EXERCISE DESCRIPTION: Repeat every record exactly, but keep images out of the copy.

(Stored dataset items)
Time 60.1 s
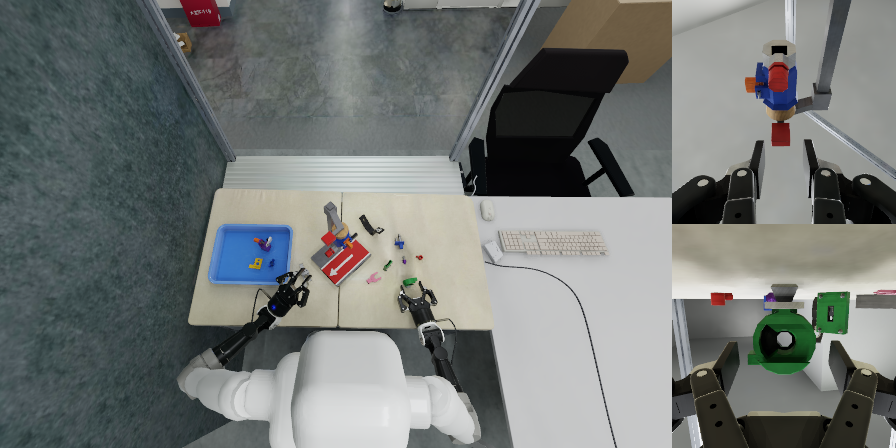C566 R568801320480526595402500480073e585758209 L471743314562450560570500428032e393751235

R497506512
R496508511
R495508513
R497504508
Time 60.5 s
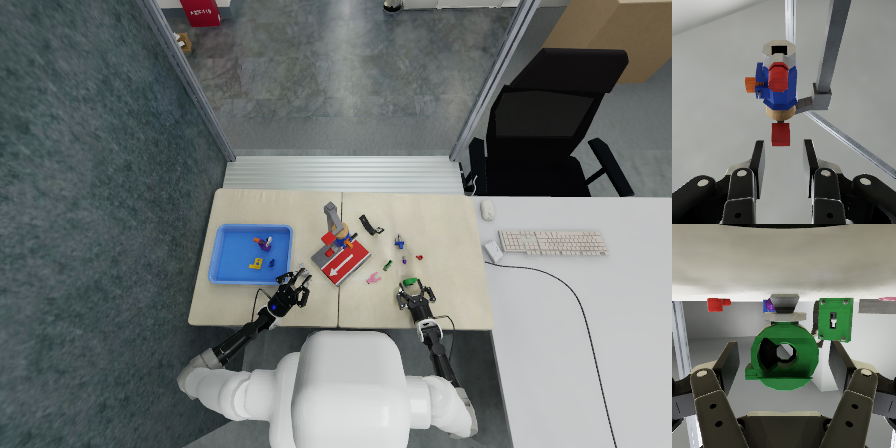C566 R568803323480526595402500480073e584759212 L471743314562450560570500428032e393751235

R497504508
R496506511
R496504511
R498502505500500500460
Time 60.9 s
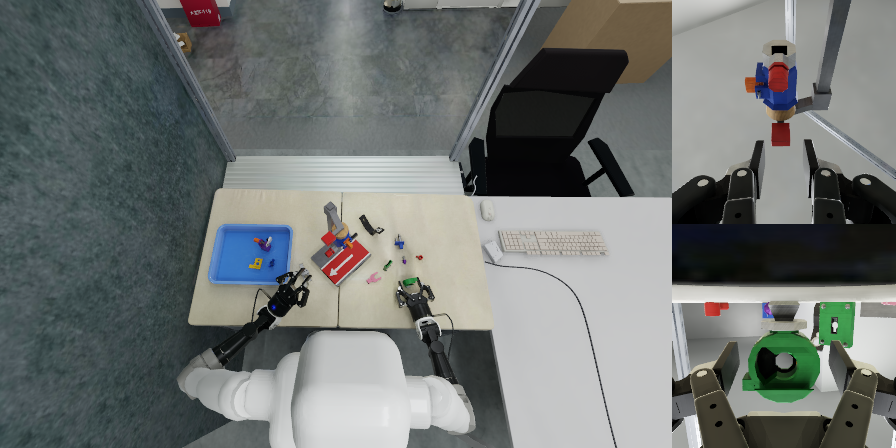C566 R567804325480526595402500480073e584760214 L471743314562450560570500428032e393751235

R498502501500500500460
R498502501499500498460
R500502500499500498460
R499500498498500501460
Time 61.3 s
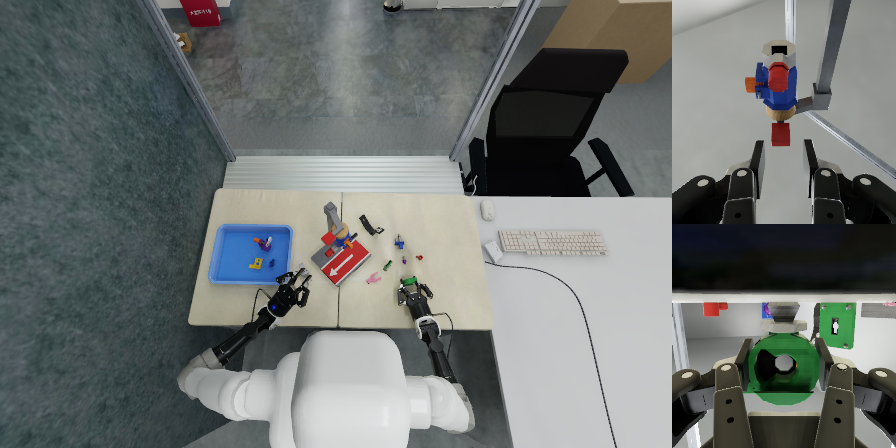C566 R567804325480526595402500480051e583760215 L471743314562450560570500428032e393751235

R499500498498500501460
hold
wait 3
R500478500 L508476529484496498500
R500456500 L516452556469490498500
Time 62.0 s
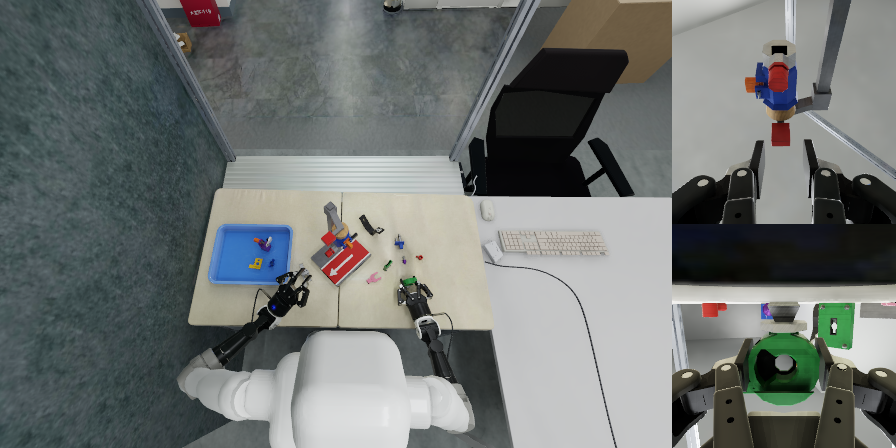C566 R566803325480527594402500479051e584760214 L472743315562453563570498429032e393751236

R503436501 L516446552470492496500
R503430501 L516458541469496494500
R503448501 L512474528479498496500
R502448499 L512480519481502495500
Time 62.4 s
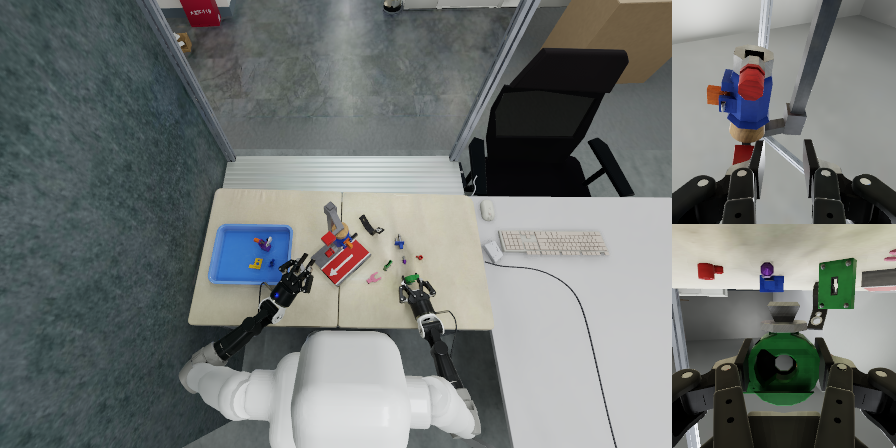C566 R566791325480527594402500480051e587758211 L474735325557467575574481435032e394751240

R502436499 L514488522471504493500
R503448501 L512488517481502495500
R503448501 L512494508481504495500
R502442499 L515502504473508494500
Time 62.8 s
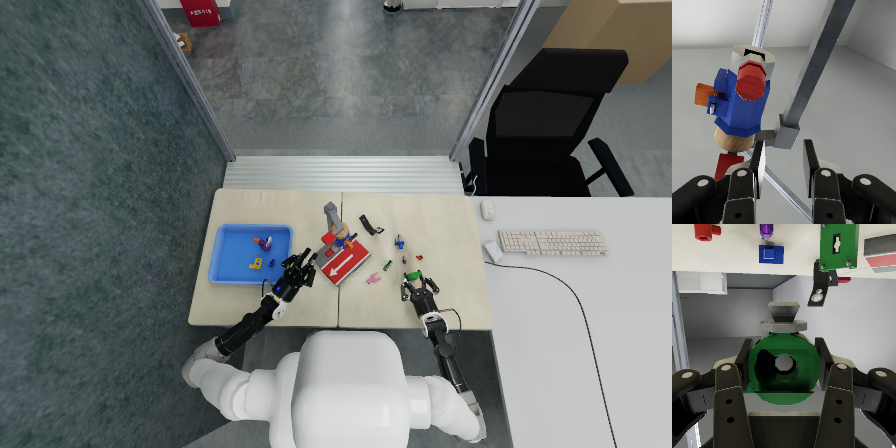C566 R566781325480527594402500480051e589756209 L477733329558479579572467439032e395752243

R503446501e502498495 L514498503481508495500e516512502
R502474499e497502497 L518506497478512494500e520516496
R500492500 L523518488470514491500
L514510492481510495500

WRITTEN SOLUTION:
Time 60.1 s
C566 R568801320480526595402500480073e585758209 L471743314562450560570500428032e393751235

R497506512
R496508511
R495508513
R497504508
Time 60.5 s
C566 R568803323480526595402500480073e584759212 L471743314562450560570500428032e393751235

R497504508
R496506511
R496504511
R498502505500500500460
Time 60.9 s
C566 R567804325480526595402500480073e584760214 L471743314562450560570500428032e393751235

R498502501500500500460
R498502501499500498460
R500502500499500498460
R499500498498500501460
Time 61.3 s
C566 R567804325480526595402500480051e583760215 L471743314562450560570500428032e393751235

R499500498498500501460
hold
wait 3
R500478500 L508476529484496498500
R500456500 L516452556469490498500
Time 62.0 s
C566 R566803325480527594402500479051e584760214 L472743315562453563570498429032e393751236

R503436501 L516446552470492496500
R503430501 L516458541469496494500
R503448501 L512474528479498496500
R502448499 L512480519481502495500
Time 62.4 s
C566 R566791325480527594402500480051e587758211 L474735325557467575574481435032e394751240

R502436499 L514488522471504493500
R503448501 L512488517481502495500
R503448501 L512494508481504495500
R502442499 L515502504473508494500
Time 62.8 s
C566 R566781325480527594402500480051e589756209 L477733329558479579572467439032e395752243

R503446501e502498495 L514498503481508495500e516512502
R502474499e497502497 L518506497478512494500e520516496
R500492500 L523518488470514491500
L514510492481510495500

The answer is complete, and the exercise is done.